Nevertheless, we are jealous of evolutionary biology, where theories abound! We talked about why that is, reaching the conclusion that theory prompts more theory – because in evolutionary biology there is one major unifying theory, other theories can quickly follow from that – a self-propagating cycle.
Are ecologists too critical? For every theory that tries to make its way, there most probably be someone who says that doesn’t apply to their study organism/system. We thought that we shouldn’t expect theories to always be true, instead we should use them as a stepping stone to build our future work.
Coming back to stylised facts, which may or may not lead to theory, we went around the room and each thought of a stylised fact from our field:
• Plant growth is more temperature sensitive in wetter vs. drier sites (Soil moisture hypothesis, Myers-Smith et al. 2015, Ackerman et al. 2016)
• Biotic interactions shift from negative to positive with increasing environmental severity (Stress gradient hypothesis, Bertness and Callaway 1994)
• Negative frequency dependence driven by higher trophic levels can maintain diversity (Paine 1966 and the Janzen–Connell hypothesis)
• Phenology responses to global change drivers are stronger at lower throphic levels than higher (Thackeray et al. 2016).
• Decomposition has a saturating relationship with temperature (e.g., Sierra et al. 2015).

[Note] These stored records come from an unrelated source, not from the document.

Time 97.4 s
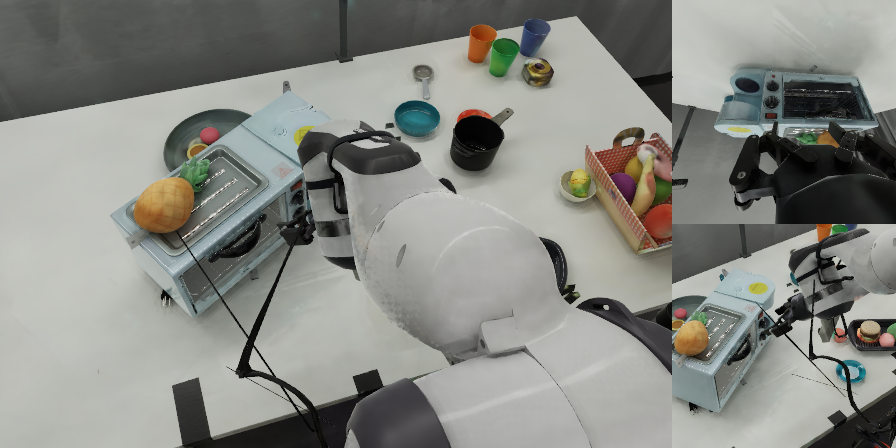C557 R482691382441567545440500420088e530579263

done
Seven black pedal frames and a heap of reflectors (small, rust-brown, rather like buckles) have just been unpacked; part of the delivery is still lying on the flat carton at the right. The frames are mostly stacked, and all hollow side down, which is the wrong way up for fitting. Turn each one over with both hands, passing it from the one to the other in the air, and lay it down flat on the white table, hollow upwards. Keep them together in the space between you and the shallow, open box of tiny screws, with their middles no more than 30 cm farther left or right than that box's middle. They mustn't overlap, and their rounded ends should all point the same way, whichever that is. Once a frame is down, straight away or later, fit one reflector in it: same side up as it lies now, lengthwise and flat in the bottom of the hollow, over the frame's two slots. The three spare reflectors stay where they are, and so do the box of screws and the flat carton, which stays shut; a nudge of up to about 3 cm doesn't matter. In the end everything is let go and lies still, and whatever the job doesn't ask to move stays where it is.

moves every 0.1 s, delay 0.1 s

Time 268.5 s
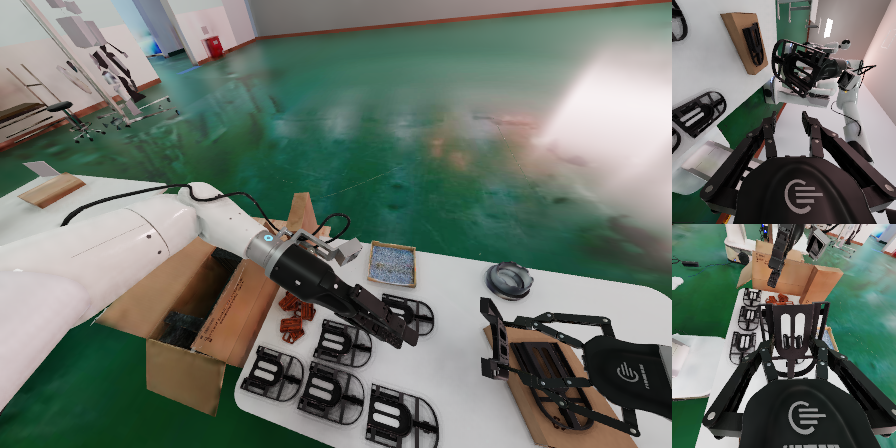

• Bigger and older trees are more prone to damage, increasing fungal infection rates (Basham 1958).
• Plants with bigger foliar volume have more biomass (Greaves et al. 2015, Cunliffe et al. 2016).
• Remotely-sensed plant attributes can’t be accurately estimated at scales finer than the individual level (Cunliffe et al. in prep).

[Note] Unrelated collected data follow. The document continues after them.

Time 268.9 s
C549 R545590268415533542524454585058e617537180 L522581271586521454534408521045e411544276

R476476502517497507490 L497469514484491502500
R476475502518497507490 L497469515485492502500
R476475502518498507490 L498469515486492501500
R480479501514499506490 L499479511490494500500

• Big trees suffer more than little trees in rainforests experiencing drought (Rowland et al. 2015).
• As the trait diversity of plant communities increases, so does the resource usage efficiency (Lasky et al. 2014).
• Things that grow fast rot fast (Cornelissen et al. 2007).

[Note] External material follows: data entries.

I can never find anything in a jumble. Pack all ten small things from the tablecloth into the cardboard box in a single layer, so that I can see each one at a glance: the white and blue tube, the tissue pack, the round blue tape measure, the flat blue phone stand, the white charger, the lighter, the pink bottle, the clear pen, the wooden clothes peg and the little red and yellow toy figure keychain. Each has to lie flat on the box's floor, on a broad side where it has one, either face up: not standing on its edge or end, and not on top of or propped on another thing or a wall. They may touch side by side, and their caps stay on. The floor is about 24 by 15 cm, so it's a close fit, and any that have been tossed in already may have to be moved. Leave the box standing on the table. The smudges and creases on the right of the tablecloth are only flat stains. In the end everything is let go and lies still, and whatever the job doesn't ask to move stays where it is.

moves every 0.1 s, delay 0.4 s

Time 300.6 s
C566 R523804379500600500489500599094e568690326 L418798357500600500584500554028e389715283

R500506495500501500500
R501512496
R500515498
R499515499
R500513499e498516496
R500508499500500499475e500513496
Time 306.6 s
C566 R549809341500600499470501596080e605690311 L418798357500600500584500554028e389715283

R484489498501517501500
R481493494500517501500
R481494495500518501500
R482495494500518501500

• The effect of agri-environment schemes is moderated by landscape complexity (e.g. ).
• The effectiveness of conservation interventions is proportionate to the ecological contrast they create (or their additionality) (e.g. Maron et al. 2013).
We finished our discussion where we started – at the definition of what stylised facts are, and whether there is one universal definition – thus showing that ecologists do care about generalisation!